Bo: Does G-d Change His Mind?

January 19, 2023

An eye-opening exploration of free choice, reward and punishment, and the power of humans to change G-d’s mind.

A. Historical background

After G-d reveals Himself to Abraham, he makes a covenant with him and tells him that his descendants will be enslaved in a foreign land (Source 1). The Jewish people go to Egypt (Source 2). and after years of enslavement, G-d decides that the time has come to redeem them (Source 3).
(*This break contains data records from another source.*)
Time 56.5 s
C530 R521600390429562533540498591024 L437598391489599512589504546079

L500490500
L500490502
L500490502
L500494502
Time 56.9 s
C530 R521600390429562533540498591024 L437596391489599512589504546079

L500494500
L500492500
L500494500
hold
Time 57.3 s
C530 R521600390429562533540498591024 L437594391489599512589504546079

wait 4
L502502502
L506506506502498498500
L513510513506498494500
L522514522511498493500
G-d sends Moses to speak with Pharaoh and warn him that He will punish the Egyptians for what they did to the Jews (Source 4).

 B. Free Choice                                                            

Maimonides teaches that G-d doesn’t predetermine who will be righteous or wicked, rather each person has the freedom to choose between good and evil. His reasoning is that were G-d to preordain human conduct it would be unfair to reward goodness and punish evil.
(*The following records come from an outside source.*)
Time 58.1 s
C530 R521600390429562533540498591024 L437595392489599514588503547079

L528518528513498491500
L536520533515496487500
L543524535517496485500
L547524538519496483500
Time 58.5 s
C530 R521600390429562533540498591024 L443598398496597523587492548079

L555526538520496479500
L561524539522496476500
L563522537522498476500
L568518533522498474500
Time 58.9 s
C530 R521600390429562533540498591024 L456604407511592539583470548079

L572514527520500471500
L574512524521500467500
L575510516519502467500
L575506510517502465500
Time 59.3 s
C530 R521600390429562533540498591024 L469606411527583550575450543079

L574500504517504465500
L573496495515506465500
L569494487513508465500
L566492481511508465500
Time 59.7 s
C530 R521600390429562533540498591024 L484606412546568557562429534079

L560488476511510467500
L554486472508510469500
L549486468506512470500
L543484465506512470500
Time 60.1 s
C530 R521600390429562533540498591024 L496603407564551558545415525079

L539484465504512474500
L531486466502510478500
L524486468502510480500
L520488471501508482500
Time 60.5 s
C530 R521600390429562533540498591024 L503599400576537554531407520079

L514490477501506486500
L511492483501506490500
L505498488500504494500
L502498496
The obvious question is, if so, why were the Egyptians punished? It was by Divine design that the Jews were enslaved! Maimonides explains that G-d had only decreed that the Egyptian nation as a collective would enslave the Jews, but the individual Egyptian had the choice not to be a part of it. However, notes Raavad , if each individual would have personally chosen against slavery, G-d’s edict wouldn’t have been carried out! Therefore, some Egyptians were required to enslave the Jews, so why are they being punished?
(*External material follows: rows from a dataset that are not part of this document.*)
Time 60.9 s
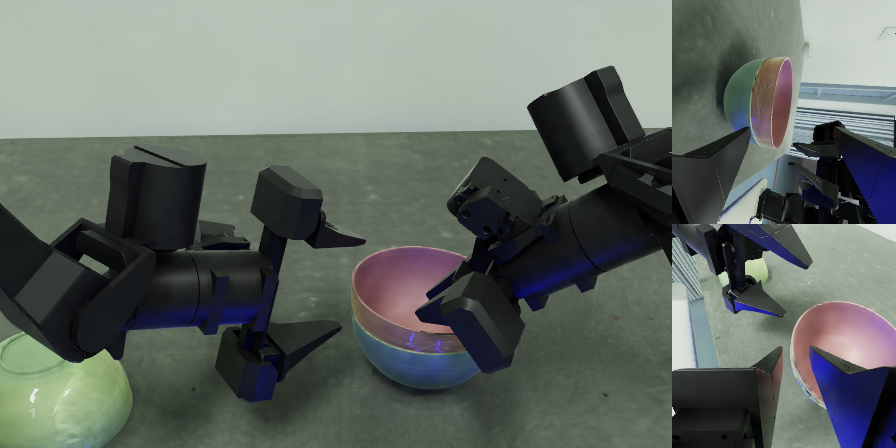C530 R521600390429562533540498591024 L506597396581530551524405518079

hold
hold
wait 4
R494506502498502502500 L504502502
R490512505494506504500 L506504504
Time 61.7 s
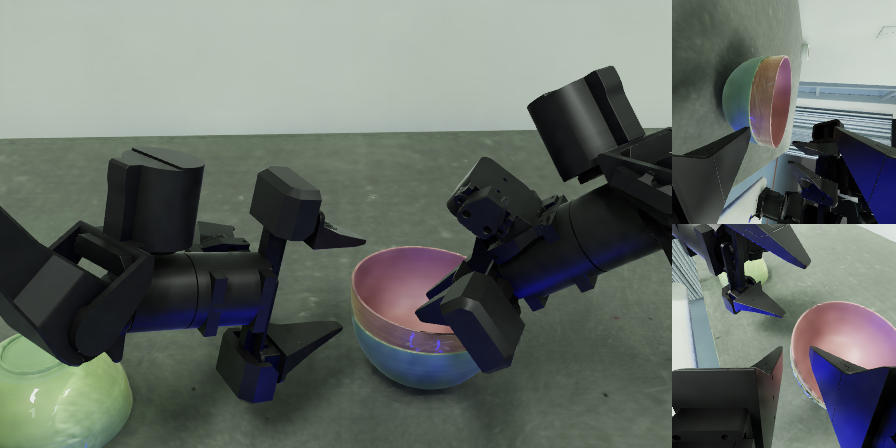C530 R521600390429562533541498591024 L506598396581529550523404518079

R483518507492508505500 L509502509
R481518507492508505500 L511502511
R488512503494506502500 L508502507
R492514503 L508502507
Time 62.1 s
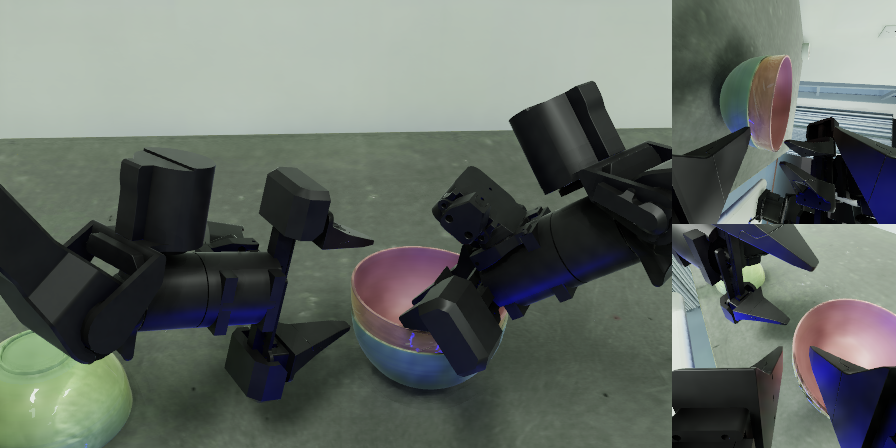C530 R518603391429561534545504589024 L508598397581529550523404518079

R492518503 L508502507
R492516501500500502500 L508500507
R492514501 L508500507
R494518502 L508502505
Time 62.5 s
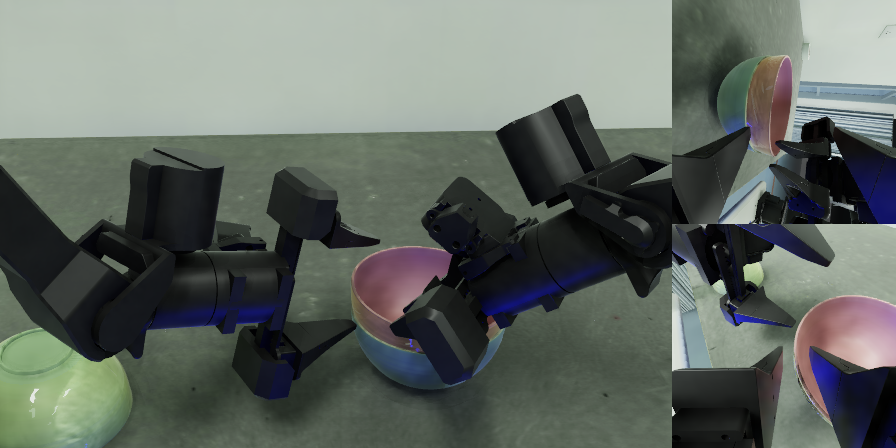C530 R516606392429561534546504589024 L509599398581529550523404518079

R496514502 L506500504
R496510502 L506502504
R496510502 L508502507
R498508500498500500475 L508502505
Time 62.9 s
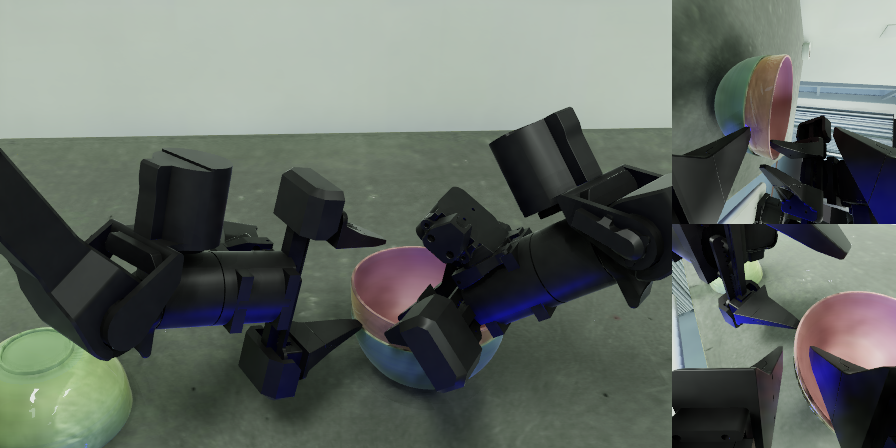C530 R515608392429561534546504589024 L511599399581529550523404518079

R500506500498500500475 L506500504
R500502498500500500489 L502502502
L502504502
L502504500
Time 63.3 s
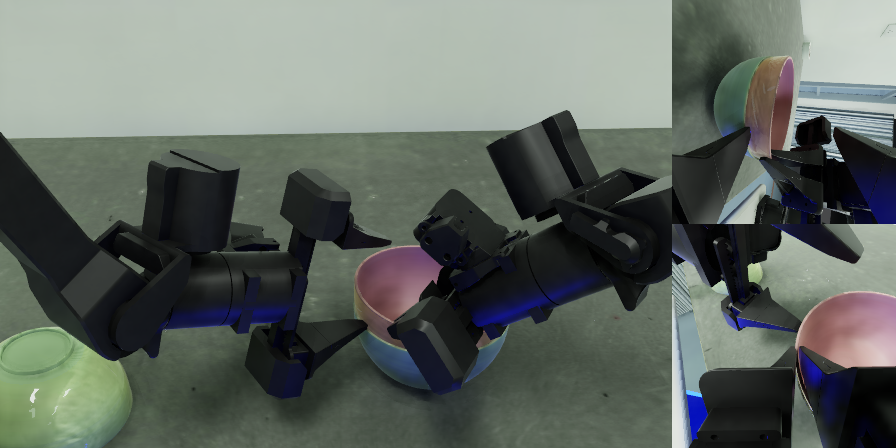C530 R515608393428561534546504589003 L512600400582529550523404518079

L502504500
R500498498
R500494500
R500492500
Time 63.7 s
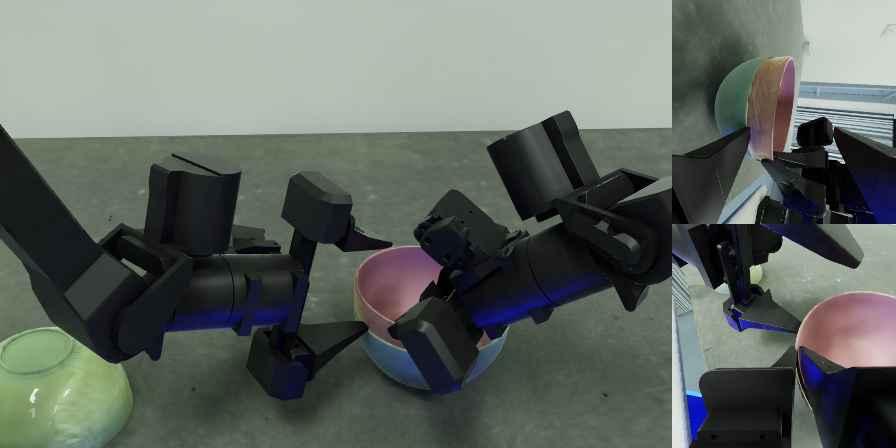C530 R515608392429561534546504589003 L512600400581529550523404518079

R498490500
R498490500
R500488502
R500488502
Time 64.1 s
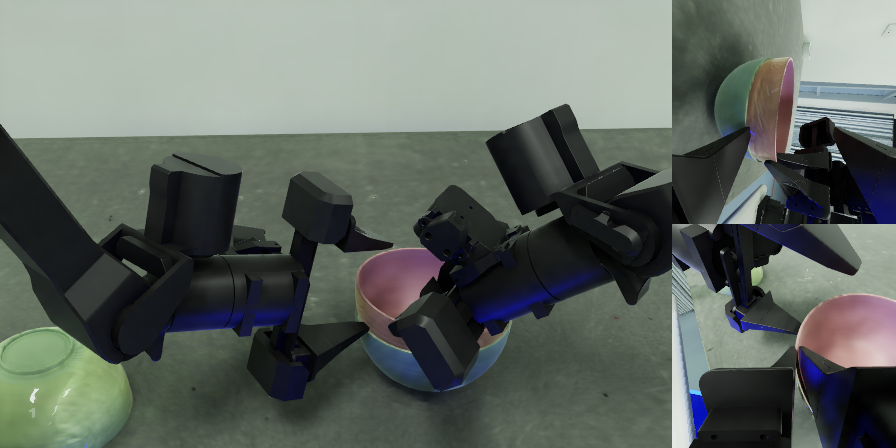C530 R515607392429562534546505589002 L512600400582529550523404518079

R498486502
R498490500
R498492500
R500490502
Driving Raavad’s question home, the Rebbe adds  even if the individuals would have been able to resist the decree, Pharaoh himself certainly couldn’t! If Pharaoh wouldn’t approve of it, the enslavement of the Jews could not have taken place. Why is Pharaoh being punished?

C. Subject to Change

The Rebbe cites another passage of Maimonides, explaining how to weed out false prophets. If a prophecy for good isn’t fulfilled, the person is a false prophet. But if a prophecy for bad things to come isn’t fulfilled, that doesn’t prove the person  is a false prophet, for negative prophecies are subject to change (Source 6). 

Maimonides supports this with a story from the Torah: Jeremiah prophesied that the Jewish people will soon be under Babylonian rule and Chananiah prophesied the opposite—G-d will upend the Babylonian rule. Jeremiah told Chananiah that if his prophecy of future good does not come to fruition, he will be deemed a false prophet, however if his own prophecy of doom doesn’t materialize, it proves nothing, for G-d can always “change his mind” when it comes to harsh decrees (Source 7).

With this in mind, the Rebbe explains why Pharaoh and the Egyptians were punished: Although enslaving the Jews was a Divine decree, G-d could have recanted, thus, the decree did not obligate Pharaoh. If he would have refrained from carrying it out, G-d might have changed His mind.

Indeed, a Roman general once refused to take part in the destruction of Jerusalem and ran off and converted (Source 8). Moses also refused to be a part of G-d’s plans to destroy the Jewish people, telling G-d to “erase” him from the Torah, and ultimately persuading G-d to forgive His people.

In addition to the idea of free choice, there is another powerful lesson for us all: Never give up. Even if G-d has decreed, He can still change His mind. This is also seen in a story with King Chizkiyahu, where though G-d had decided to punish him, it still was not too late (Sources 9 and 10).